DLSiteFSearch/DLSiteFSearchObsidian/Audio Embedding generation.md

For the current approach, I need to have a method, that is fast, accurate, and low-resource if possible, to convert all approximately 9000 audio files into feature vectors.

I was originally going to use `PANNs` or `VGGIsh` for audio embedding generation. But `PANNs` has crashed on me with `CUDA out of memory` errors. `VGGIsh` looks kind of complicated.

Anyway, I have asked Claude Sonnet for directions. It did gave me some more results than searching on Google `Audio Embedding Generation`. It recommended the following embedding models:
1. CLAP
2. BYOL-A
3. PANNs
4. wav2vec 2.0
5. MERT
6. VGGish
I have never heard of any of these options. I have discovered `PANNs` through an Elastic Search article. Also `Ziliz` or `Milvus` has published an article ranking the embedding models. Which is why I wanted to try out `PANNs, wav2red, VGGish` these three models.

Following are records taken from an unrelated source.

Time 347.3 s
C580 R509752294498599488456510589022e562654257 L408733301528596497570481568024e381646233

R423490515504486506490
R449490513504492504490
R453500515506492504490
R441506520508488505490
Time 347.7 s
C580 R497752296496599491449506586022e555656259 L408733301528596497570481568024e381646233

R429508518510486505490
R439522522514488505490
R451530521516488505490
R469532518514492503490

Each model has its own quirk to run. Although `Towhee` has an uniform way to use all of these embedding models, I have my doubts on this project, which seem to be inactive, and also has allegations of using inadequate ways to gain more Stars on GitHub.

I will have to set up a comparison between searching with all of these embedding models.

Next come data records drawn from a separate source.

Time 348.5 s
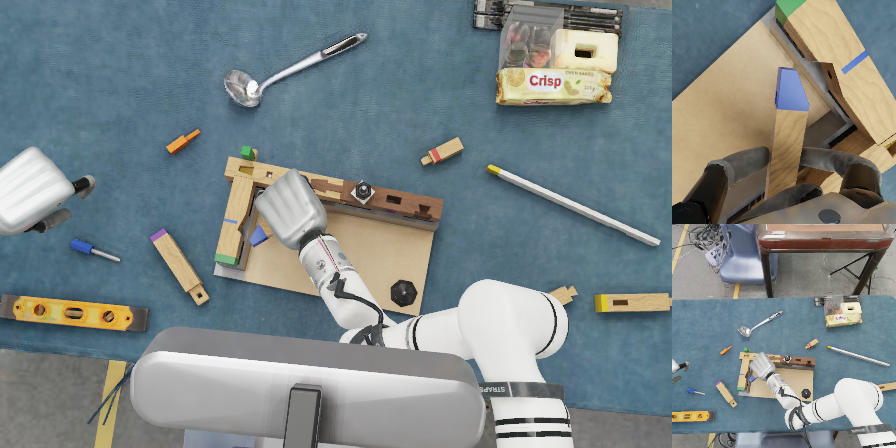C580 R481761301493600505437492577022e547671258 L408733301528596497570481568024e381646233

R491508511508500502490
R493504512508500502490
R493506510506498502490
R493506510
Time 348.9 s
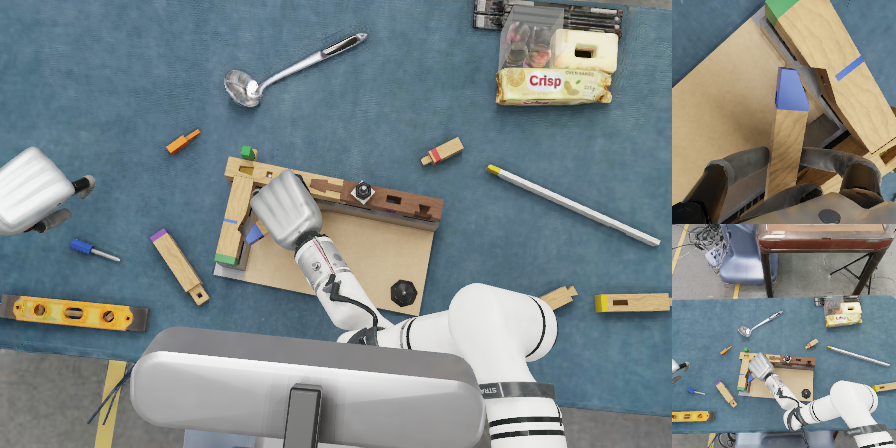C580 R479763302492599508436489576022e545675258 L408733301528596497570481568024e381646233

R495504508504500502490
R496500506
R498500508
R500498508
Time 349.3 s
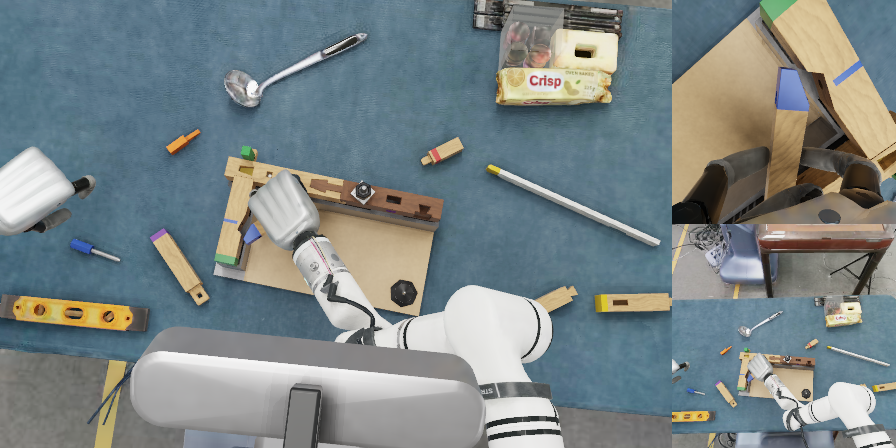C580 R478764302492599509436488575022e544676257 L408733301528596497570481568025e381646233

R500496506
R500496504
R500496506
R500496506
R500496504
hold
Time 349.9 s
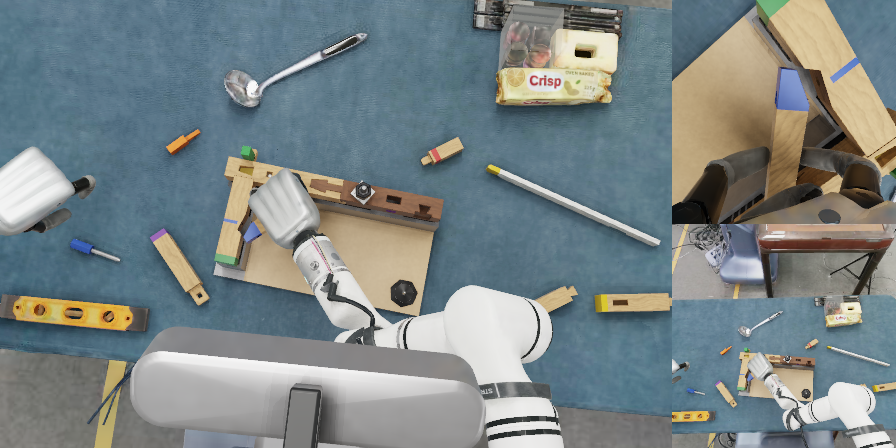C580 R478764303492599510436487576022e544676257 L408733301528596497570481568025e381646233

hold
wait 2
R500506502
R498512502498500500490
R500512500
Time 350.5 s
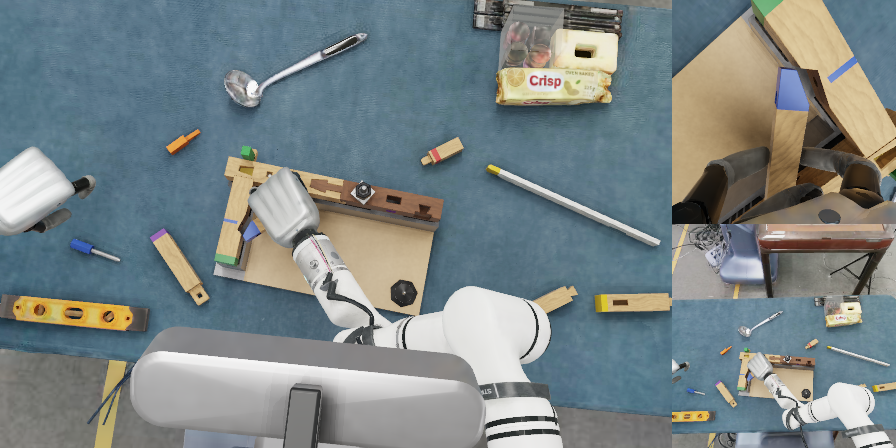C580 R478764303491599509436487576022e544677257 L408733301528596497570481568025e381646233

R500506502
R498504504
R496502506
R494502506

Also Claude Sonnet has recommended to chop up the audio into smaller 10 seconds chunks. I was wondering why I was getting `CUDA Out of memory` errors. It's because I haven't chunked my audio into smaller pieces. Which explains the error. Since most of the audios are usually 30 minutes long. It also recommended overlapping the chunks. Please see the exported `JSON` chat for details.

The audio must be pre-processed:
1. Load all channels of the audio into memory
2. Resample audio according to the model's instruction or training parameter
3. Split the audio into chunks of 10-15 seconds
Each chunk may have its metadata associated with the position (time in full track audio) and channel information (L, R)

# Benchmark
With 200 audio clips, randomly selected. all audio embedding models mentioned above must have its time for processing 200 audio clips recorded, and its vector results stored on disk.